Bereits die Grünen Landtagsabgeordneten hatten das Vorgehen der Landesregierung als “absolut fragwürdig” bezeichnet und darauf hingewiesen, dass zahlreiche Museumsprojekte im Land auf stand-by gesetzt wurden, “während die Finanzierung potenter Privater wie auf Schienen läuft”. Gegen ein Museum für Bergfotografie an sich haben weder die Grünen in Bozen noch Cornelia Brugger und Hanspeter Niederkofler in Bruneck etwas.

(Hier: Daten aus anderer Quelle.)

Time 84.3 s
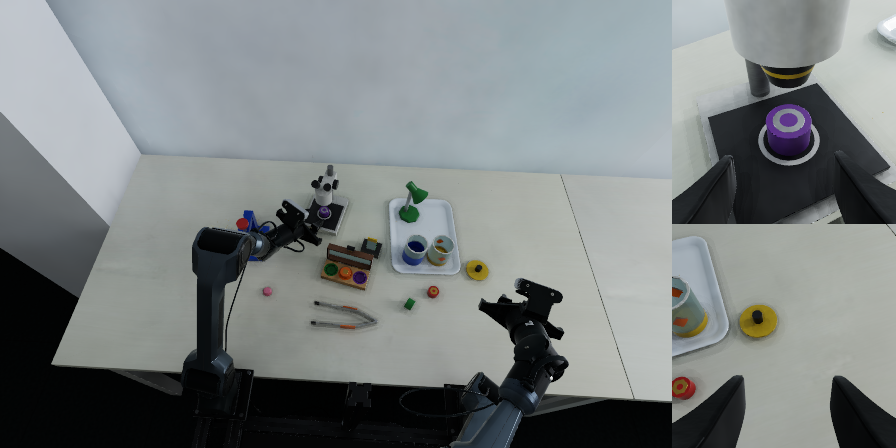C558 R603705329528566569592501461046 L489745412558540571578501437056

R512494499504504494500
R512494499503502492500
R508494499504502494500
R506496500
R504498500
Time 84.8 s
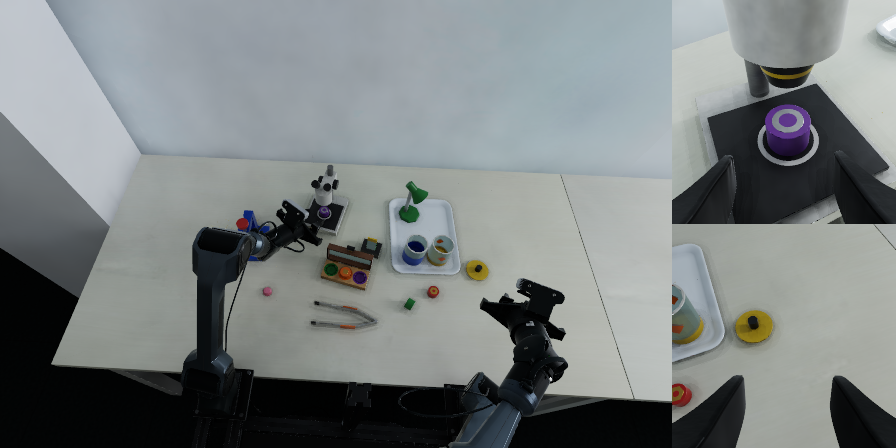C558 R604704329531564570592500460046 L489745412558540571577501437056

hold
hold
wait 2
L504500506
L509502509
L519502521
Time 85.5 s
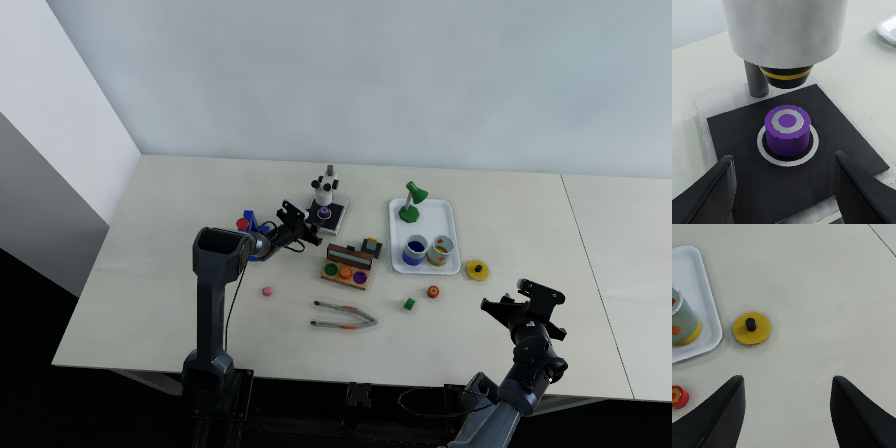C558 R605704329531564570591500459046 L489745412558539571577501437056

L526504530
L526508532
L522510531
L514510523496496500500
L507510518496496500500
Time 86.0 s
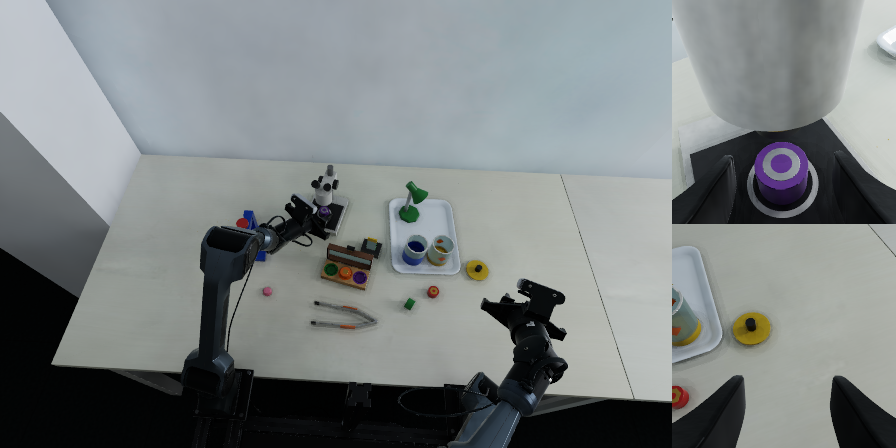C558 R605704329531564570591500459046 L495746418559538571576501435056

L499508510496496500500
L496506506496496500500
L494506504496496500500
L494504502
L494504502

Vielmehr geht es ihnen um eine gerechte und ausgeglichene Förderung, so die Brunecker Oppositionspolitiker: “Schwerwiegend ist für uns auch, dass die Kronplatz Seilbahn AG einen Beitrag von ganzen 3 Millionen Euro erhält, während alle anderen privaten Museen des Landes insgesamt 1,3 Millionen Euro bekommen. Es ist sicher einfacher, unternehmerisch tätig zu sein, wenn 50 Prozent der Kosten von der öffentlichen Hand übernommen werden, aber es ist in diesem Fall nicht korrekt. Es ist richtig, die Kultur zu finanzieren und die Museen zu fördern, aber die Regeln sind einzuhalten und es braucht Fairness gegenüber allen Interessenten.

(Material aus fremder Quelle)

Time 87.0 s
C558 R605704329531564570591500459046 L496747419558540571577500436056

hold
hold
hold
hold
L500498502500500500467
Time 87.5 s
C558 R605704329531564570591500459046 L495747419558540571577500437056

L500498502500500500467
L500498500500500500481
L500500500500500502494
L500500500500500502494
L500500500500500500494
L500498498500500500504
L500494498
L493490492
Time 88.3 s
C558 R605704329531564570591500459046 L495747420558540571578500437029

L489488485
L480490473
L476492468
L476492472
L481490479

Landesregierung warnt selbst

Inzwischen hat auch die Südtiroler Tageszeitung die Geschichte aufgegriffen. In der Wochenendausgabe weist Christian Tschurtschenthaler die Kritik zurück. Der Landtagsabgeordnete und ehemalige Brunecker Bürgermeister hat das Projekt am Kronplatz maßgeblich mit vorangetrieben. Er hält den Beitrag “absolut für gerechtfertigt”. Das PMOA sei etwas ganz Besonderes und hebe sich von allen anderen Museen, die auch gern Geld hätten, ab. Das Projekt der Kronplatz AG sei von landesweiter Relevanz und könne gemeinsam mit dem Messner Mountain Museum am Kronplatz einen Mehrwert für das Pustertal und ganz Südtirol schaffen, meint Tschurtschenthaler.

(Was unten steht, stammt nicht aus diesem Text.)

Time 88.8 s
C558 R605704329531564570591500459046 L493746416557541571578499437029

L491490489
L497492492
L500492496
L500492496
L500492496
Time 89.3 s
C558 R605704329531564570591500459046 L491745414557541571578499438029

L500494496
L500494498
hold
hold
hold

Ein Detail am Rande: Ausgerechnet die Landesregierung weist im Performance-Plan 2017-2019 auf die seit dem Jahr 2010 steigende Zahl an Initiativen hin, neue Museen zu gründen. Vor allem in der Gemeinde Bruneck habe sich in den letzten Jahren “eine hohe Konzentration von größeren musealen Strukturen entwickelt (Landesmuseum für Volkskunde in Dietenheim, Stadtmuseum Bruneck, MMM-Museum im Schloss Bruneck, MMM-Museum am Kronplatz)”, hält man im Performance-Plan, der am 11. April verabschiedet wird, ausdrücklich fest – und vermerkt: “Dadurch entsteht ein gewisser Druck auf die Museumslandschaft und die vorhandenen Ressourcen für Depot und Finanzierung.” Sind die 3 Millionen Euro, die der Landeshauptmann der Kronplatz AG zugesichert hat, also tatsächlich “absolut gerechtfertigt”, wie Christian Tschurtschenthaler sagt? Außerdem bleibt wohl fraglich, ob ein weiteres Museum in einer Gemeinde, in der es ohnehin bereits eine Ballung an Museen gibt, überhaupt wirtschaftlich arbeiten werden kann.